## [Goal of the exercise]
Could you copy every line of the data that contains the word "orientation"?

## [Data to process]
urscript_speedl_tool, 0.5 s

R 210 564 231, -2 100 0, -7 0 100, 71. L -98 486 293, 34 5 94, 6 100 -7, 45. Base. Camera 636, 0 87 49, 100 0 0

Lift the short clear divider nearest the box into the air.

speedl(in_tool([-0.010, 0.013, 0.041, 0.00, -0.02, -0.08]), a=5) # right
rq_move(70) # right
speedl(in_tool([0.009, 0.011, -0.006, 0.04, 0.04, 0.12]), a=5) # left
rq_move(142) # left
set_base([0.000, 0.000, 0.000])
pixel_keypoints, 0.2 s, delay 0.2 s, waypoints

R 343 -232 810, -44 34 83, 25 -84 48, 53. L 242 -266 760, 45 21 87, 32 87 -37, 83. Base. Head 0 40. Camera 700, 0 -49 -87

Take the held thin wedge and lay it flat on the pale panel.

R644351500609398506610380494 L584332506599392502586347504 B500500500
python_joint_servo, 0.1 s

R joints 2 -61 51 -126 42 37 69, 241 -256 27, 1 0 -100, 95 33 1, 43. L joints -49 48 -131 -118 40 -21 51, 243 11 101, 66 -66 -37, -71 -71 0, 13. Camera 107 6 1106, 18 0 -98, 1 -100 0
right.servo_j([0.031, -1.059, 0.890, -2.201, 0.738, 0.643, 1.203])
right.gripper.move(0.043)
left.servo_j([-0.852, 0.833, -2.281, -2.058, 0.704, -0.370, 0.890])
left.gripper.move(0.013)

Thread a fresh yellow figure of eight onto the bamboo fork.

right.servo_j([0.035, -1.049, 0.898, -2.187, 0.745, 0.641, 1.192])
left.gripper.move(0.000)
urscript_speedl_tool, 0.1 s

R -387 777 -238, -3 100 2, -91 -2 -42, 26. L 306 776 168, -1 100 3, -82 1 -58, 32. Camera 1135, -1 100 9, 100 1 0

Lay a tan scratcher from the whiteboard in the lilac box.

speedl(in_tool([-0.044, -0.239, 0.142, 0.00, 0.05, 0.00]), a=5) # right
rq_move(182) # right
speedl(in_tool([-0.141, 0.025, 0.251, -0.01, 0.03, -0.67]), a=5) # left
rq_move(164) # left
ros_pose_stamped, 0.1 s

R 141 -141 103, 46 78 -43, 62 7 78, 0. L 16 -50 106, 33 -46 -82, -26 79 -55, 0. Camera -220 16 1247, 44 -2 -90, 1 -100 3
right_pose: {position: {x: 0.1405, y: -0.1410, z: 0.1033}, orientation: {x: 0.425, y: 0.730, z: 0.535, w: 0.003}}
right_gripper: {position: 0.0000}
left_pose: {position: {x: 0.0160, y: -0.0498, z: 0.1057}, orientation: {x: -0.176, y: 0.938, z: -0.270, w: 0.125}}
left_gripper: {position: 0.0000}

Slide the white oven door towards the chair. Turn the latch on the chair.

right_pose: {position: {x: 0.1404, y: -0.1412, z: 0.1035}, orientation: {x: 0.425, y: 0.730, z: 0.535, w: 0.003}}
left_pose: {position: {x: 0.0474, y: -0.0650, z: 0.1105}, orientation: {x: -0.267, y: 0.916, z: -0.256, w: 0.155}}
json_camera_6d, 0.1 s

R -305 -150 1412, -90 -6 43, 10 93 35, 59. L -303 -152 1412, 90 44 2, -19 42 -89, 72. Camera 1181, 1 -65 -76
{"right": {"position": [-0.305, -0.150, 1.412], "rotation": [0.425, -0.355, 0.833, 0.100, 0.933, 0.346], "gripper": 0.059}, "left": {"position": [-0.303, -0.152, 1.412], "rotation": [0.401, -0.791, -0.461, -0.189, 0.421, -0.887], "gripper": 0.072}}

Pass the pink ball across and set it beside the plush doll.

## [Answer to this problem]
right_pose: {position: {x: 0.1405, y: -0.1410, z: 0.1033}, orientation: {x: 0.425, y: 0.730, z: 0.535, w: 0.003}}
left_pose: {position: {x: 0.0160, y: -0.0498, z: 0.1057}, orientation: {x: -0.176, y: 0.938, z: -0.270, w: 0.125}}
right_pose: {position: {x: 0.1404, y: -0.1412, z: 0.1035}, orientation: {x: 0.425, y: 0.730, z: 0.535, w: 0.003}}
left_pose: {position: {x: 0.0474, y: -0.0650, z: 0.1105}, orientation: {x: -0.267, y: 0.916, z: -0.256, w: 0.155}}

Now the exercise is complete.